What’s negative 2 to the fourth power? 16? -16? If you put “-2^4″ into the TI-83, you get -16. But we know that (-2)(-2) = 4 and (-2)(-2) = 4, and (4)(4) = 16. So why does the calculator give us -16?
This post is no doubt for the high schooler and not for someone addicted to the )( buttons on the calculator like I am. I parenthesize. It comes from a fear that something will go negative that should be positive. I have reminded my students more times than I can count to parenthesize, so many times, in fact, that I am more than sure that most tune me out as soon as they hear the first syllable. But still the negative raised to an even number sneaks past the best of ‘em.

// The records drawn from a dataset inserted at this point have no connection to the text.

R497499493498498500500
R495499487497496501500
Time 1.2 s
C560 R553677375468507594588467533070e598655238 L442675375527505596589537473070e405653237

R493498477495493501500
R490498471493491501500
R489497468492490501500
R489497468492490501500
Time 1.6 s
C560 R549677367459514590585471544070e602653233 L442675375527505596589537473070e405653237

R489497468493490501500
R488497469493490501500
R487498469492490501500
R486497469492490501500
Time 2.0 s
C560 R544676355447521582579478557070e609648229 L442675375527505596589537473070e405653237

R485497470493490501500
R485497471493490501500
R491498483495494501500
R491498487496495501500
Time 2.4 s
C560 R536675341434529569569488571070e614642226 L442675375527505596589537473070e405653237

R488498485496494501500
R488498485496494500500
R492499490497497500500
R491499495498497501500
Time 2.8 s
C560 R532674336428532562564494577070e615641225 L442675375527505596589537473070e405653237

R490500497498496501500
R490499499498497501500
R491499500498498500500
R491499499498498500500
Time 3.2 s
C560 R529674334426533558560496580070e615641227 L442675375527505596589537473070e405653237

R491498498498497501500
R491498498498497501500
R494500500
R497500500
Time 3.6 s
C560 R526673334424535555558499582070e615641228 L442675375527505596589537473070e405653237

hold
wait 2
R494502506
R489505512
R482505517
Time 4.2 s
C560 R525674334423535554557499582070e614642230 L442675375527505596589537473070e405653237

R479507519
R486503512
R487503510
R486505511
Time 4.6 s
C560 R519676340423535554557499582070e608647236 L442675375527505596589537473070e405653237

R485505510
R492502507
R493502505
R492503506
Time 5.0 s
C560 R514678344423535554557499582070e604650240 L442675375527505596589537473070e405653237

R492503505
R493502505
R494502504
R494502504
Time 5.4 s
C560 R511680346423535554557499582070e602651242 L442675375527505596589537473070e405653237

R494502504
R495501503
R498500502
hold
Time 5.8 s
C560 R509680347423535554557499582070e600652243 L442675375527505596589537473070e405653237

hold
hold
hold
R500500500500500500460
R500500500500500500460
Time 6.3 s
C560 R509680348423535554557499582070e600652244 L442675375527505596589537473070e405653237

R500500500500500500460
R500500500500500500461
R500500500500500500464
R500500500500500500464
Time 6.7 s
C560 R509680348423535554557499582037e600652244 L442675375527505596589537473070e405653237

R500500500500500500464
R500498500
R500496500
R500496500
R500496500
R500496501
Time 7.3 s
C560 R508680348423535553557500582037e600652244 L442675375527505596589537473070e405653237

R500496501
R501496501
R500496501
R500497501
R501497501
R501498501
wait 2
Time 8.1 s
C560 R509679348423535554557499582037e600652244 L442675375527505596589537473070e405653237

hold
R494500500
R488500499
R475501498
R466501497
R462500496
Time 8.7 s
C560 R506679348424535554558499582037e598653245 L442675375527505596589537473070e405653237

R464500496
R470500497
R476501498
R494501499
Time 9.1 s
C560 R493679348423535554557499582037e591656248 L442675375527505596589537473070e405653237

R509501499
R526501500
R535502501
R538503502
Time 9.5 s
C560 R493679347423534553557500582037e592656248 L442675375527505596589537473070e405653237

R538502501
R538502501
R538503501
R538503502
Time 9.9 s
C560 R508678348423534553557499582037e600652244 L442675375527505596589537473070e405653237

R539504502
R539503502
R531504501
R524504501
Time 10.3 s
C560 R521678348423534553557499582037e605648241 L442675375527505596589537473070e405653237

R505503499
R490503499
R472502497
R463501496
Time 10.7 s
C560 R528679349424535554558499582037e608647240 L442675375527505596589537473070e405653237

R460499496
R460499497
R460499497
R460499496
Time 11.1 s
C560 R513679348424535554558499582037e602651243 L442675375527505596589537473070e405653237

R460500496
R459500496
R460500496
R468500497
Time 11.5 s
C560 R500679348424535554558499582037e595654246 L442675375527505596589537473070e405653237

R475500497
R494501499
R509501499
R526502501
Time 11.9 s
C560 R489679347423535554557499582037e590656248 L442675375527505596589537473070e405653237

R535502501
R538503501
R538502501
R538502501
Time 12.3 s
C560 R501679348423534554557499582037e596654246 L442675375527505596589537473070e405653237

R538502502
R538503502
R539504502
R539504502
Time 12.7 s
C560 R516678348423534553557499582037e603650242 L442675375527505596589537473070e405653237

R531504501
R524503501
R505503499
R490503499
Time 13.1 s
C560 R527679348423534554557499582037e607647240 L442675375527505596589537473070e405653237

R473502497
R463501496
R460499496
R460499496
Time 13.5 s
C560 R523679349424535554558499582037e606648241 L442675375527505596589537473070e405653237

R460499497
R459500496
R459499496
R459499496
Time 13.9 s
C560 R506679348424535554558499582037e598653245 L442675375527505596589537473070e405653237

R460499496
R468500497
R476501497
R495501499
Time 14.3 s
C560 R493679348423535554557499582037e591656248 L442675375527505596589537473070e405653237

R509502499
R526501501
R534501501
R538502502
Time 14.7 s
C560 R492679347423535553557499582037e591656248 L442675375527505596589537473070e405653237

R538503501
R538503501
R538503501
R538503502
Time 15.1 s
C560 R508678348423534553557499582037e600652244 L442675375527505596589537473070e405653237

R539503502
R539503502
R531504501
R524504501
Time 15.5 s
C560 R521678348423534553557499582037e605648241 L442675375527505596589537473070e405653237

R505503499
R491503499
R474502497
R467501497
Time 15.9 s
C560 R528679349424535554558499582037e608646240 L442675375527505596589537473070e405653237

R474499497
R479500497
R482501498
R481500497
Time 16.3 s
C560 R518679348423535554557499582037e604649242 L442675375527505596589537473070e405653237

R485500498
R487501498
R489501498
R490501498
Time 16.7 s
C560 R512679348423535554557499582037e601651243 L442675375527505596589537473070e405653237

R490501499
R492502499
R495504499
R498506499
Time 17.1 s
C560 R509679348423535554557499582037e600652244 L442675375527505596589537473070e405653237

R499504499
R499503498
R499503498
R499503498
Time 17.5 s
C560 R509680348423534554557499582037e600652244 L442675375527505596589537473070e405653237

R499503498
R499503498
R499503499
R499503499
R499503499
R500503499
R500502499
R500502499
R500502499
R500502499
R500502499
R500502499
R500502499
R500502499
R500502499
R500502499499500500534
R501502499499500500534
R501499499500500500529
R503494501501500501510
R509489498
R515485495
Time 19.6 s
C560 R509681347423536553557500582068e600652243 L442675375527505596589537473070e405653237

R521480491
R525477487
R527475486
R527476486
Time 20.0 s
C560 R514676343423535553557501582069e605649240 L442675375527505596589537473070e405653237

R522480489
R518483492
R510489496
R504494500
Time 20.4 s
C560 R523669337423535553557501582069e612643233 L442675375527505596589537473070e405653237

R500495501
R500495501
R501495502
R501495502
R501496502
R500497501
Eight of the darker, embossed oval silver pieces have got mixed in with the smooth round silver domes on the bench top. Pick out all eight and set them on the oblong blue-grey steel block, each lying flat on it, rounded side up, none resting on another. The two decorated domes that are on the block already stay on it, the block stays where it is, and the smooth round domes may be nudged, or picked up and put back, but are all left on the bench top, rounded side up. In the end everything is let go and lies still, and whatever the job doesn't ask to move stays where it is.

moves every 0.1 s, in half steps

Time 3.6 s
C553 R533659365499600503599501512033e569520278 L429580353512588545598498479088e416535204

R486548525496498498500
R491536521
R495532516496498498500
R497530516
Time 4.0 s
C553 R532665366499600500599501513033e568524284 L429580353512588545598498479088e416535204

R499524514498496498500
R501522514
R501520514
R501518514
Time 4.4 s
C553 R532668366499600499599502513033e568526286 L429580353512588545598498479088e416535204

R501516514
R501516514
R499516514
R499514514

The evil negative base reared its ugly head again today when I graded papers on the geometric sequence an = a1 • r^(n-1) where:
an = the value of the nth term
a1 = first term’s value
r = ratio of change (ie “doubling” would be 2)
n = the terms placement (ie: 5th term would be n = 5)
“Find a7 if a1 = 5 and r = -2.” The answer I or course got more than the correct answer was ” -320″. What should the answer be? “320″. The problem should be written out first as: 5(-2)^(7-1) to make the process clear.
At least no one gave -1,000,000 as an answer. There’s still hope!